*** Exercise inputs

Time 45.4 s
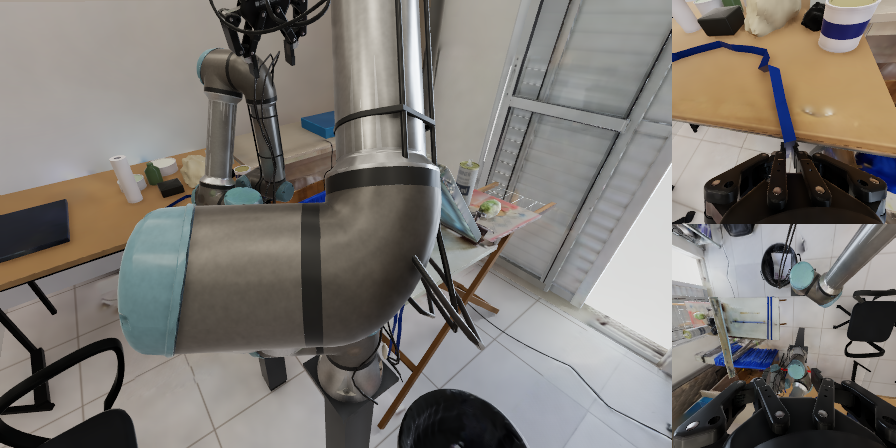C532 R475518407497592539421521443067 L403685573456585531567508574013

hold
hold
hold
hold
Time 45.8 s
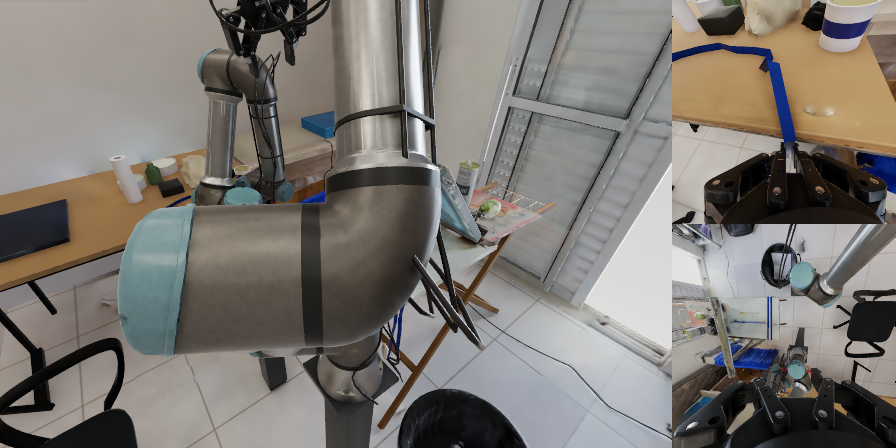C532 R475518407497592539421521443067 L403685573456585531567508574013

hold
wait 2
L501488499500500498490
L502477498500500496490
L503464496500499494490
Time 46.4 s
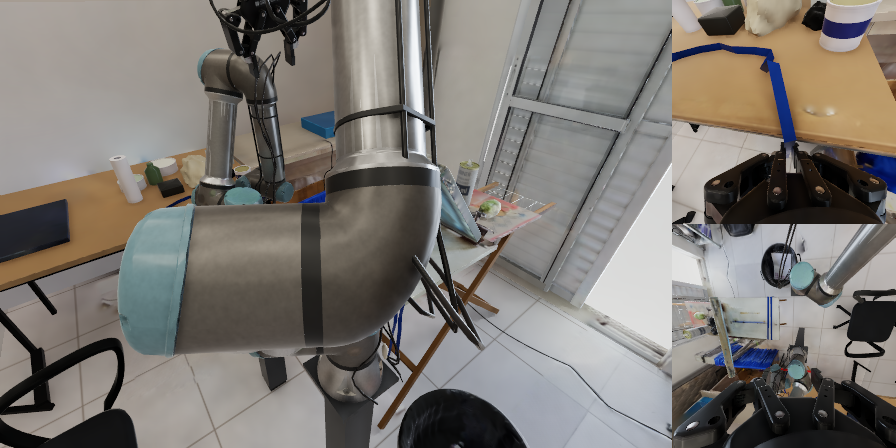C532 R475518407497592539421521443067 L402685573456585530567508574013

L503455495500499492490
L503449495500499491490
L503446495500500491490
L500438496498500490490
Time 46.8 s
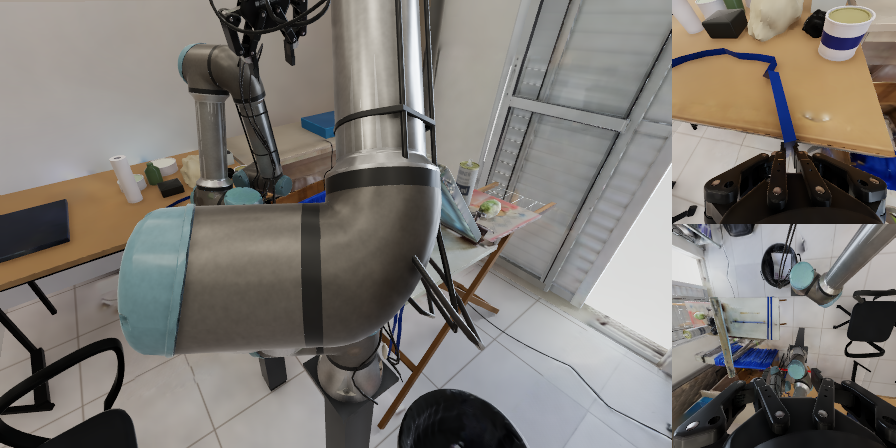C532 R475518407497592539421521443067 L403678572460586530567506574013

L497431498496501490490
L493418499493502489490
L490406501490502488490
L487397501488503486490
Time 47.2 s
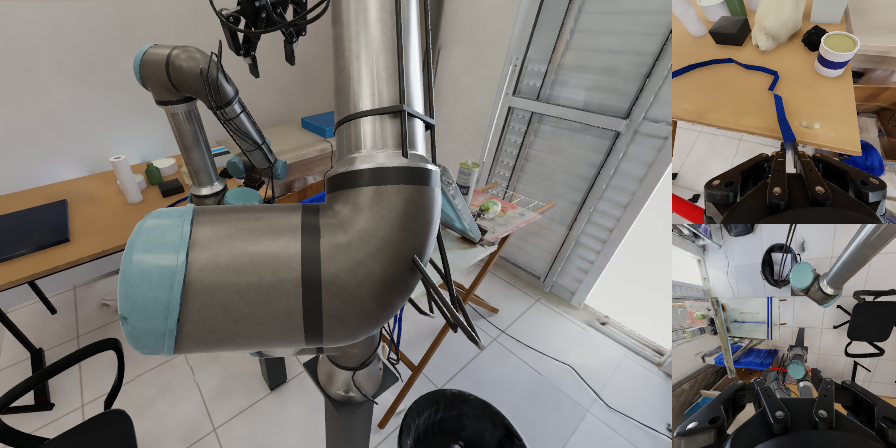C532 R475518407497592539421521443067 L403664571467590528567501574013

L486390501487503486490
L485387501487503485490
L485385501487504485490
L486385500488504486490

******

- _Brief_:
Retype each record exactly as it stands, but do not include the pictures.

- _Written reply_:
Time 45.4 s
C532 R475518407497592539421521443067 L403685573456585531567508574013

hold
hold
hold
hold
Time 45.8 s
C532 R475518407497592539421521443067 L403685573456585531567508574013

hold
wait 2
L501488499500500498490
L502477498500500496490
L503464496500499494490
Time 46.4 s
C532 R475518407497592539421521443067 L402685573456585530567508574013

L503455495500499492490
L503449495500499491490
L503446495500500491490
L500438496498500490490
Time 46.8 s
C532 R475518407497592539421521443067 L403678572460586530567506574013

L497431498496501490490
L493418499493502489490
L490406501490502488490
L487397501488503486490
Time 47.2 s
C532 R475518407497592539421521443067 L403664571467590528567501574013

L486390501487503486490
L485387501487503485490
L485385501487504485490
L486385500488504486490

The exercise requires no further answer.